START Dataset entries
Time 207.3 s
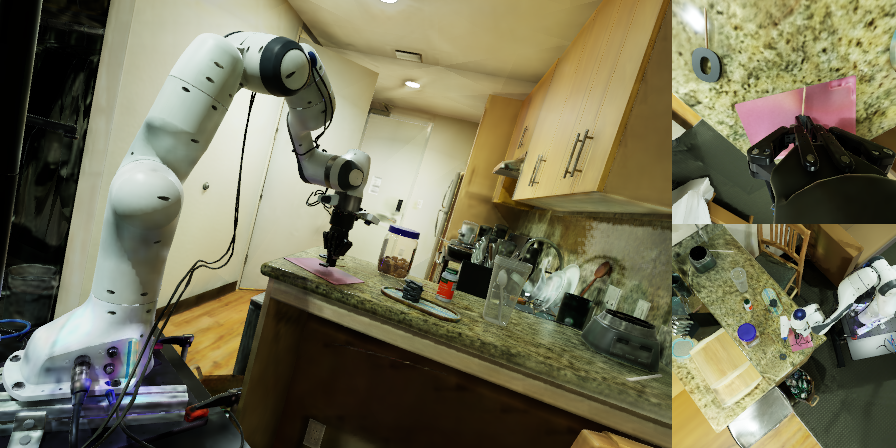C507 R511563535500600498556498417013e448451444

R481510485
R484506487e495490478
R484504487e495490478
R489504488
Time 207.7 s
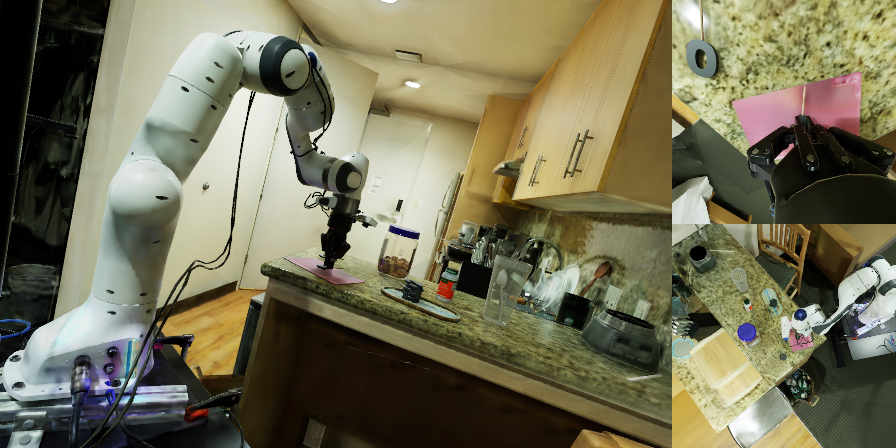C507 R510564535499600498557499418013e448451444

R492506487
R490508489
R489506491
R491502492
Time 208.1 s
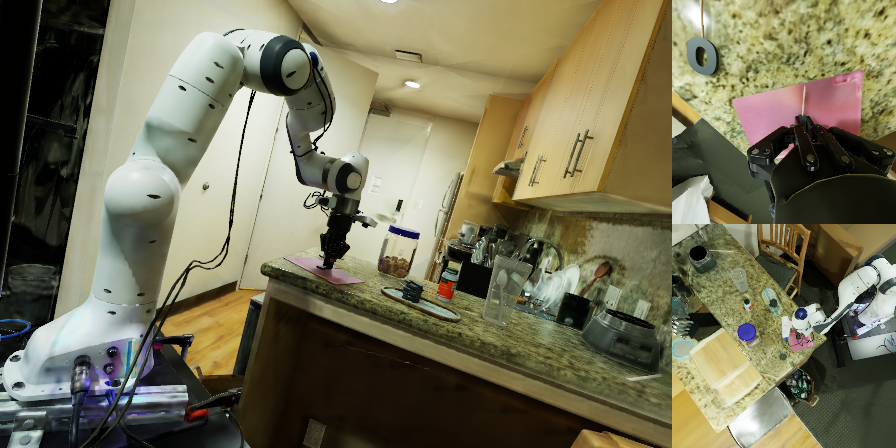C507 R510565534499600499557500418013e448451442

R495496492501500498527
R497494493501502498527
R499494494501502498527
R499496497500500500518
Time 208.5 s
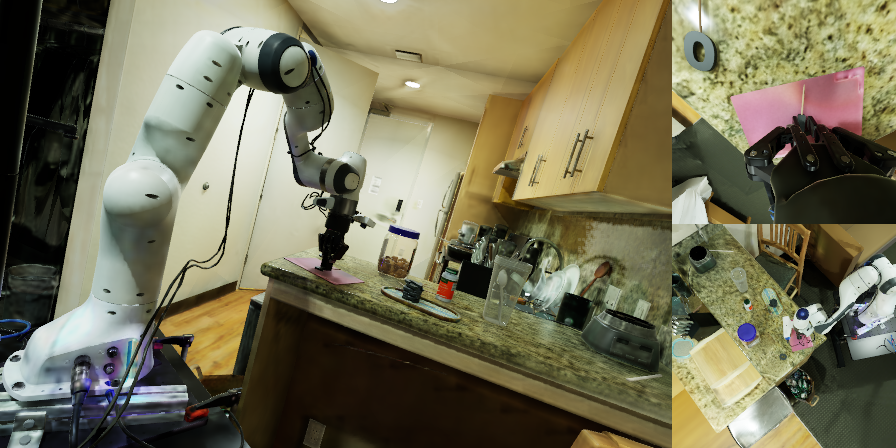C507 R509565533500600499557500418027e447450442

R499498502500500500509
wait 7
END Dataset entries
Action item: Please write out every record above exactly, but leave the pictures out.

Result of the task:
Time 207.3 s
C507 R511563535500600498556498417013e448451444

R481510485
R484506487e495490478
R484504487e495490478
R489504488
Time 207.7 s
C507 R510564535499600498557499418013e448451444

R492506487
R490508489
R489506491
R491502492
Time 208.1 s
C507 R510565534499600499557500418013e448451442

R495496492501500498527
R497494493501502498527
R499494494501502498527
R499496497500500500518
Time 208.5 s
C507 R509565533500600499557500418027e447450442

R499498502500500500509
wait 7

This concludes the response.